After I bailed on that long run, I freaked out and did a bunch of research on the program. I figure it's the carb-to-fat-fueling transition that is getting me, too, and that it will go away if I stick with it. The question is, how long will that take? I guess it's usually two weeks but it can take longer. My running friends have suggested that I give it 2-3 weeks and if it's still really impacting my training, go low carb (not no carb) and do the Whole30 after my race.
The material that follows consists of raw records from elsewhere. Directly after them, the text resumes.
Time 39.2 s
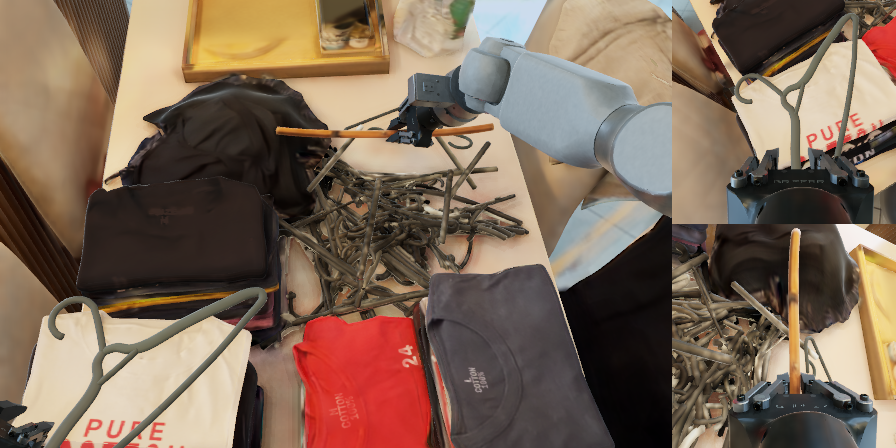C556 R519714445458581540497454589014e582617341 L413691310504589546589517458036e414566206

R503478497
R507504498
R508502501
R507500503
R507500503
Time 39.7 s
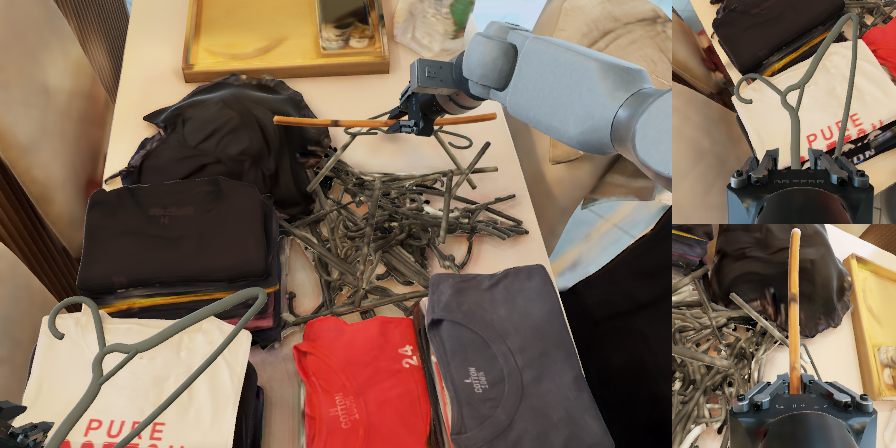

I really hope it doesn't come to that, though, because Whole30 has actually been a great experience so far and I'm really excited about it and committed to it... it's just that at the end of the day, I'm more committed to my marathon. (Of course, a big part of the reason I started the Whole30 was that I wanted to sustain my energy during training and maybe even reduce injuries with a systemic inflammation component... so I don't view the two goals as being totally at odds with one another.)

 

In the meantime, I'm doing raw nut butter 45-60 minutes before workouts and a mix of pumpkin puree, cinnamon, salt, and raw cashew butter in the car after (sweet potato puree could be good— more carb there). For long runs, I've been taking Larabars and having a bite or two every few miles. This is working pretty well— not least because I feel better about leaving pumpkin puree and nut butter in the car for 2 hours and then eating it than I feel about doing the same with meat. I guess canned is a good option, though.

 

I'd love to hear how the transition goes for you and what works for fueling your workouts... maybe we can learn from one another!